ブラビア KJ-65A9Fのオススメ度:★★★★★
【その3】
あらゆる4Kコンテンツを高画質化! 地デジ6chの全録機能も大きな魅力
東芝
レグザ 65X920(65型)
実売価格58万8470円
現行の有機ELテレビで唯一4Kチューナーを搭載。4K放送をはじめ、あらゆる4Kコンテンツを高精細な映像で描写します。地デジ放送6chを全録できる「タイムシフトマシン」を備えるなど、使い勝手の良さも魅力。
SPEC●画面サイズラインナップ:65、55型●パネル:有機EL ●チューナー:BS/CS 4K×1、地デジ×9、BS/110度CS×3●音声実用最大出力:46W●接続端子:HDMI入力×4、USB×4、LAN×1ほか●サイズ/質量:W1446×H846×D267mm/46.5kg
【レビューコメント】
超解像技術で4Kコンテンツをさらに高精細に!(鳥居さん)
同社自慢の高画質技術を磨き上げ、特にネイティブ4Kコンテンツの精細さは随一です。全録機能を搭載するのも魅力。スピーカーは下向き配置で、音質は他モデルと比較すると劣ります。
55V型モデルなら約35万円で買えてお買い得!(川内)
有機ELにして、4Kチューナー搭載&全録対応というフルスペックモデル。55V型なら35万円前後なので、4Kビギナーでも手が届きそうです。ノイズの少ない映像も好みでした。
レグザ 65X920のオススメ度:★★★★☆
【その4】
テクニクス監修のスタンドスピーカーが上質かつパワフルな音を鳴らす
パナソニック
ビエラ TH-65FZ1000(65型)
実売価格53万9870円
スタンド部にテクニクス監修の高音質スピーカーシステムを搭載。大容量化により、クリアで上質かつパワフルなサウンドを実現しています。画質面では、暗部と明部の階調性がさらに高められ、忠実感の高い色再現が魅力です。4Kチューナー非搭載。

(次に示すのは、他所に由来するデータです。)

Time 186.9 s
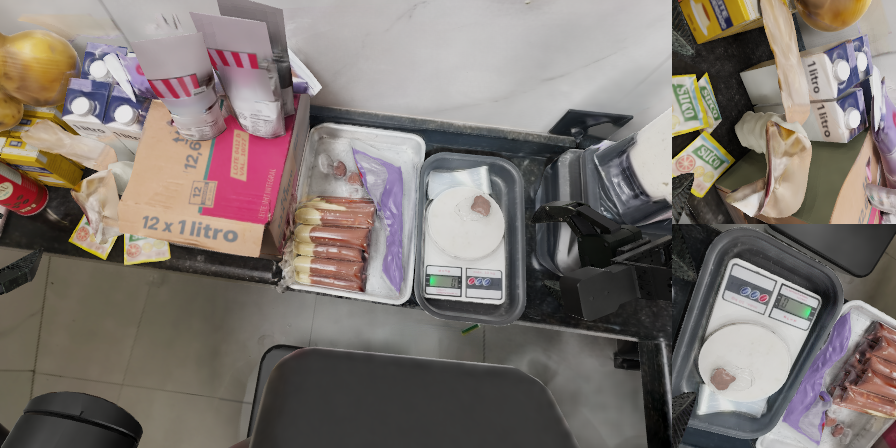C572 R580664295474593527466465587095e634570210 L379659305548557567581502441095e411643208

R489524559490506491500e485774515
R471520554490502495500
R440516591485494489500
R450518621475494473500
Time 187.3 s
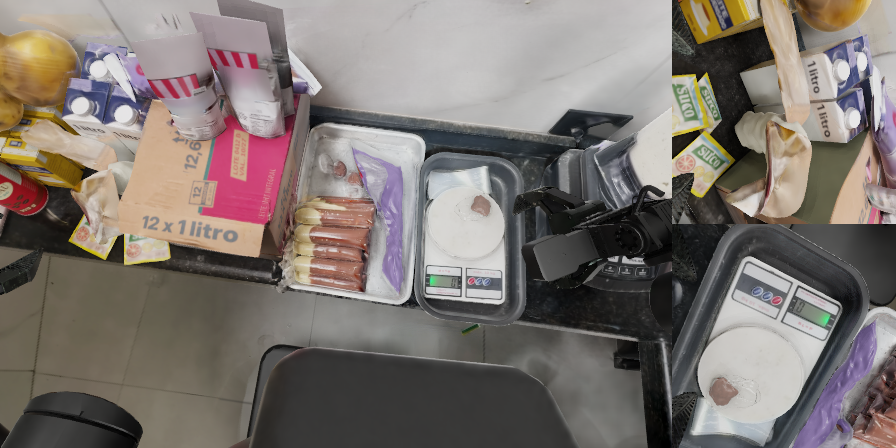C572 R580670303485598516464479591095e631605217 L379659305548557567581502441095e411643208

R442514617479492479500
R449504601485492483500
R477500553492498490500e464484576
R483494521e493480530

【SPEC】●画面サイズラインナップ:65、55型 ●パネル:有機EL ●チューナー:地デジ/BS/110度CS×3 ●音声実用最大出力:80W ●接続端子:HDMI入力×4、USB×3、LAN×1ほか ●サイズ/質量:W1449×H909×D330mm/約36.0kg
【レビューコメント】
上質なサウンドが色彩豊かな画質にマッチする(鳥居さん)
従来モデルと同じスタンド内蔵スタイルのスピーカーは、システムを全面的に改良。音の広がりや定位感など、クオリティが格段に高められています。色彩豊かな画質も魅力十分です。
暗いシーンでの階調感が高く映像に没入できる(川内)
プラズマテレビを彷彿させる高いコントラスト感は、特に暗いシーンで顕著に。映像の世界に引き込まれます。大画面&大型スピーカー搭載でも軽量化を実現し、設置が楽なのも◎。

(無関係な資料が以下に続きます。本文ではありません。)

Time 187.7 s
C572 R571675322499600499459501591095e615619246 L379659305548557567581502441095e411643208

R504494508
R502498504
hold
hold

ビエラ TH-65FZ1000のオススメ度:★★★★☆
視野角の狭さを劇的に改善した液晶ブラビアの最上位モデル
ソニー
ブラビア KJ-65Z9F(65型)
実売価格53万4410円
同社液晶テレビの最上位機。独自の「X-Wide Angle」技術で、VAパネルの課題である視野角の狭さを劇的に改善しました。有機ELモデルと同じ高画質エンジン「X1 Ultimate」を搭載し、高精細かつ低ノイズの映像に。4Kチューナー非搭載。

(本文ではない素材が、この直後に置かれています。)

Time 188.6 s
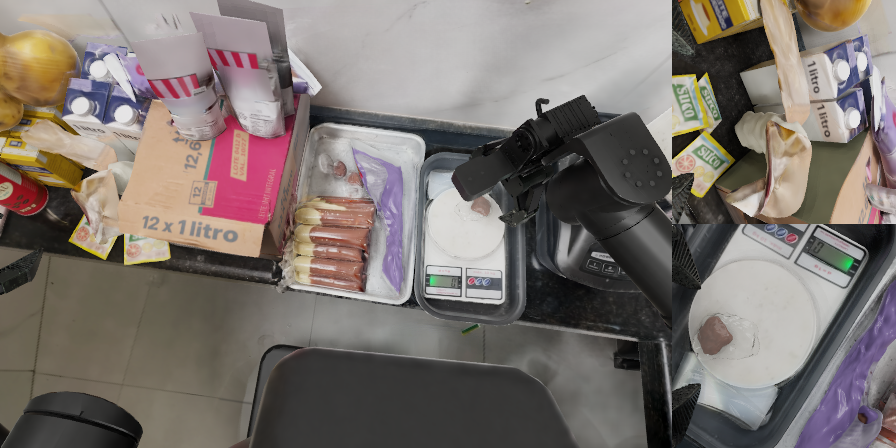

【SPEC】●画面サイズラインナップ:75、65型●バックライト方式:直下型LED●パネル:VAパネル●チューナー:地デジ/BS/110度CS×2●音声実用最大出力:20W●接続端子:HDMI入力×4、USB×3、LAN×1ほか●サイズ/質量:W1453×H906×D314mm/29.5kg
【レビューコメント】
液晶テレビの画質を進歩させた功績は偉大!(鳥居さん)
視野角の改善をはじめ、残像感の低減、暗部再現性など、液晶の画質を大きく進歩させた功績は偉大。有機ELとはひと味違う画ですが、非常に優秀です。スピーカー性能が平凡なのは惜しいところ。
鮮やかで立体的な画質は他モデルと一線を画す仕上がり(川内)
他の液晶テレビとは一線を画す、鮮やかで立体感のある画質は感動的。ラインナップは65V型以上の大画面モデルのみなので、設置場所のスペースは事前に確認しておく必要があります。